Many times we talk about strategy, why it’s important, and all the things around the theory of strategy. But Nacho provides some practical tips on strategy, including how a good strategy helps, how to build it, and its components.
Watch the video to see his session in full, or read on for the highlights:
Why you need a good strategy
Product managers already know when they need to look at product strategy – execution disconnects from vision, and there are problems with alignment and focus. The most important thing, however, is a method for producing a strategy.
As Nacho explains, this model can be different depending on the company. The components can be adapted to your context and environment.
Strategy is important because most product teams have good discovery and delivery processes but lack direction and a way to define the right problems and goals to go to the next stage. Says Nacho: “Strategy is getting from the vision to choosing the right space and the right problems and goals, to going through the discovery and delivery phases.”
Steps of a product strategy
Creating a product strategy has four parts:
- Select the most promising insights
- Goals and observations
- Synthesizing to share with others
Gathering information and communication are also critical, but they are not steps. They are important parts of the puzzle and are already expected of most product teams.
Nacho uses an example from a grocery delivery service. The service wanted to differentiate from restaurant delivery. It was already in a handful of cities and wanted to maximize its current market penetration.
Despite gathering information not being part of the steps, Nacho says that most product managers focus on results but have a multidimensional view for strategy and making everyday decisions.
Insights are learnings. They focus on the identification of a problem, a tendency, or an opportunity that can radically change the game. An insightless strategy is simply following a hunch.
Some of the types of insights include business model change, consumer behavior, automation and repositioning, and product behavior. Tools to discover insights include an opportunity solution tree, which helps you get from desired outcomes to opportunities you can pursue.
Finding the most critical insights and opportunities is not about trying to understand ROI or prioritize. Instead, try to find focus and positioning. Use your intuition to find which opportunities are most critical. Nacho explains how product managers can use the ‘strengthen the core’ tool for the selection process. To do this, start by putting the value proposition in the center and around it place crucial insights that you’re considering, then ask two questions. The first, ‘how does my core value proposition help this new opportunity be successful?’ and the second, ‘what opportunities strengthen our value and differentiation?’
Goals and assumptions
The next step is to come up with goals and assumptions for selecting the insights. Create one-year goals and specify your key assumptions. Note a strategic hypothesis that helps to identify the riskiest insights and reveal which ones make the most sense to pursue.

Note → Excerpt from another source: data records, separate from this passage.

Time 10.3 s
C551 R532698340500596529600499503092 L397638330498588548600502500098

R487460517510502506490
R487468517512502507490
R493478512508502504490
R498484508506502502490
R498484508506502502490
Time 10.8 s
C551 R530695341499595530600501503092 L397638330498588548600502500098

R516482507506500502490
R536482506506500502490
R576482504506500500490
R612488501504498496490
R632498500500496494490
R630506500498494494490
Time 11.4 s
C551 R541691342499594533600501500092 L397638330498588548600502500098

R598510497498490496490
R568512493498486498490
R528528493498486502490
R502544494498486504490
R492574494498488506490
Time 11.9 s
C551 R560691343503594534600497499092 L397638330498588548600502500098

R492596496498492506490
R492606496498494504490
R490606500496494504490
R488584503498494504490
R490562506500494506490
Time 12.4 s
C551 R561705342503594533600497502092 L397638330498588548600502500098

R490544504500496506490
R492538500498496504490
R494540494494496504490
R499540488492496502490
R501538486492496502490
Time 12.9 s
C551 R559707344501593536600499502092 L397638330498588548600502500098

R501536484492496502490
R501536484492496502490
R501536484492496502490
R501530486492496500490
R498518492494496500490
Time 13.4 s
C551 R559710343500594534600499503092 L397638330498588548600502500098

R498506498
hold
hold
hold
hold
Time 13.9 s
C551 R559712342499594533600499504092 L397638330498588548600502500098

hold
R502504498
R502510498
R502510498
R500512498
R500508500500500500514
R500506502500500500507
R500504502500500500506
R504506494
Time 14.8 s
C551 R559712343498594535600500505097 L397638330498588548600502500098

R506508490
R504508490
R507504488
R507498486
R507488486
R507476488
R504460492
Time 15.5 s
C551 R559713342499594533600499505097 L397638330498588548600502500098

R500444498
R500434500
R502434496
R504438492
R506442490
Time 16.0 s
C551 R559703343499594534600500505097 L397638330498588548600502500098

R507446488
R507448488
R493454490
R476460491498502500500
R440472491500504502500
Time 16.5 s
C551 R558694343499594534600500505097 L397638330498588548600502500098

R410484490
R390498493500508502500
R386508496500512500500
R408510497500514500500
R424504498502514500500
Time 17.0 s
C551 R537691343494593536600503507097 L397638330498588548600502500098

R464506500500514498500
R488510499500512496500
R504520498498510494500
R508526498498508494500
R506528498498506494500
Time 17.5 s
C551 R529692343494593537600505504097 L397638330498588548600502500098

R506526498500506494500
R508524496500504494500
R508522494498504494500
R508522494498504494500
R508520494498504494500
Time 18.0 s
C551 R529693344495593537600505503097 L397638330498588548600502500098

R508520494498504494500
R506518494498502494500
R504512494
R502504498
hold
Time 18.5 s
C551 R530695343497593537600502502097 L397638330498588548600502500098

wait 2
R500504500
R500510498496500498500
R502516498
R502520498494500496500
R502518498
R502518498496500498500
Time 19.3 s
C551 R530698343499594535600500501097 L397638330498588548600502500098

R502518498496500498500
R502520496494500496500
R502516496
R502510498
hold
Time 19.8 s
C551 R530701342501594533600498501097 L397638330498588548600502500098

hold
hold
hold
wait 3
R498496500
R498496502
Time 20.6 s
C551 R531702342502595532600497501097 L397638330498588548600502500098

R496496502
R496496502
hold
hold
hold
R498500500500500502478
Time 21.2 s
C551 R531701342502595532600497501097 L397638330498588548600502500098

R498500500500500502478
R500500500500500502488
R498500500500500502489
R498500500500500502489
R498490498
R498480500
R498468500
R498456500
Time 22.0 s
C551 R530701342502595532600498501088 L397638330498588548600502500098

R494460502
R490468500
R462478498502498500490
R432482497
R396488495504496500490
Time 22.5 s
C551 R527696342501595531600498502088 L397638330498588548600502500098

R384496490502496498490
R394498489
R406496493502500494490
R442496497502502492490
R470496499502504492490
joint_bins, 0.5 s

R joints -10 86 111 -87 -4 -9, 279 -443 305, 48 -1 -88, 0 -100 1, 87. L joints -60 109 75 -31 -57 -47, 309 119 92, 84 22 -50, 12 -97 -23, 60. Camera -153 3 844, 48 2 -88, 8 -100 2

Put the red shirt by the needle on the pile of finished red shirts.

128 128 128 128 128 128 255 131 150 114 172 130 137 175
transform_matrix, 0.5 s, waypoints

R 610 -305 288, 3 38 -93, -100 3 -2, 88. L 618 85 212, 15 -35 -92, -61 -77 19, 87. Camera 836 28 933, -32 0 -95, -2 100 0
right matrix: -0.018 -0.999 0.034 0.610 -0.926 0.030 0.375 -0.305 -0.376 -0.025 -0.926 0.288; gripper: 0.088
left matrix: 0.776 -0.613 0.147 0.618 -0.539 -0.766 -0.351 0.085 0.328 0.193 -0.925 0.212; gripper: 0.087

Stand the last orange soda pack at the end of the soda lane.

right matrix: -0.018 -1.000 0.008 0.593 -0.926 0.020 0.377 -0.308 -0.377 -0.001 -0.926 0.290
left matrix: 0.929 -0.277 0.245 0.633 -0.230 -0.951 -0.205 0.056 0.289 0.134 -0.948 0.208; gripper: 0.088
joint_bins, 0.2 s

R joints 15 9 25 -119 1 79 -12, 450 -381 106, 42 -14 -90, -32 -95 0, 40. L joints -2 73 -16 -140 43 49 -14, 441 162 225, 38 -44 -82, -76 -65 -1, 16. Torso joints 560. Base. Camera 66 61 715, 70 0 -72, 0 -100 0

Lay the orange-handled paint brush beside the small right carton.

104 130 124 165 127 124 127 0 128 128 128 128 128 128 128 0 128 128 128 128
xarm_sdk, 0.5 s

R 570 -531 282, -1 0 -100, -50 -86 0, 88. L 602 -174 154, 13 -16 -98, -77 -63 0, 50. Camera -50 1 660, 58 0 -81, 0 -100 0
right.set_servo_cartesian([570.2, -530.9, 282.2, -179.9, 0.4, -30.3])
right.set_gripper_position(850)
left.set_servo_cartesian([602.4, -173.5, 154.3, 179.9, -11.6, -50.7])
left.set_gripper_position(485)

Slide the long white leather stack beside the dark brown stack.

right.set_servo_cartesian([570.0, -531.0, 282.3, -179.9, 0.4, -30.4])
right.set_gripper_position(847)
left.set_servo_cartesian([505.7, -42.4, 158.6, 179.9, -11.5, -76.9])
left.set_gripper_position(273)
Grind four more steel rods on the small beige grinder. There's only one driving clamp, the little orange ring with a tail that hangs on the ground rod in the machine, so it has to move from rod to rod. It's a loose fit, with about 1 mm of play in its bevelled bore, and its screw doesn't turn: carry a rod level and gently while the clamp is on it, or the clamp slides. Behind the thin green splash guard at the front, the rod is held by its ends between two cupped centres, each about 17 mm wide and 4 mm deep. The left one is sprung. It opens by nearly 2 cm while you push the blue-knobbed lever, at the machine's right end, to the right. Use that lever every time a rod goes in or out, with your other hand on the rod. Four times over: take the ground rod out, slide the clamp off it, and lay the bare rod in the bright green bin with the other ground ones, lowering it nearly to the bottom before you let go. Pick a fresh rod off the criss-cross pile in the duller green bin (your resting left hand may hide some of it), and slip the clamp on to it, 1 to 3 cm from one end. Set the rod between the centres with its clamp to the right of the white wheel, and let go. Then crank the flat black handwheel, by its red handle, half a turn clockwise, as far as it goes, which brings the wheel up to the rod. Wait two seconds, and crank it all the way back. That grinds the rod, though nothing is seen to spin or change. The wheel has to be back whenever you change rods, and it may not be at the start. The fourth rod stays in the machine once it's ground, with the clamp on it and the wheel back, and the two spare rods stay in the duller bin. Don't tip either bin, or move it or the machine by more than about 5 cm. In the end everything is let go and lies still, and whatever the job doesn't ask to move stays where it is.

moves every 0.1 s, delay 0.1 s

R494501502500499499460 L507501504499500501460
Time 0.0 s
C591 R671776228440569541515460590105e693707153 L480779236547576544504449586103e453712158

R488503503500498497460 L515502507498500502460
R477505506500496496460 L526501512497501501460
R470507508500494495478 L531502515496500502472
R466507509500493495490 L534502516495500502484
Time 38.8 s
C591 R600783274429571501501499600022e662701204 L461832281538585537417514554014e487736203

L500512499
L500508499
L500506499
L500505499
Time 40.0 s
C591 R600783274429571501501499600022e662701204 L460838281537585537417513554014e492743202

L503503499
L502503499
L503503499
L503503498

Finally, it would help if you had a good artifact that’s easy for people to remember to synthesize information. While an in-depth strategy document may work for some meetings, a simple one-pager is much better for everyday use.
Nacho finishes with a few key takeaways.
No more excuses: Everyone should have a strategy. It is not only for the enlightened.
Be practical: While theory is awesome. There is a practical way to build it.
Hard work? Yes, but the benefits are totally worth the effort.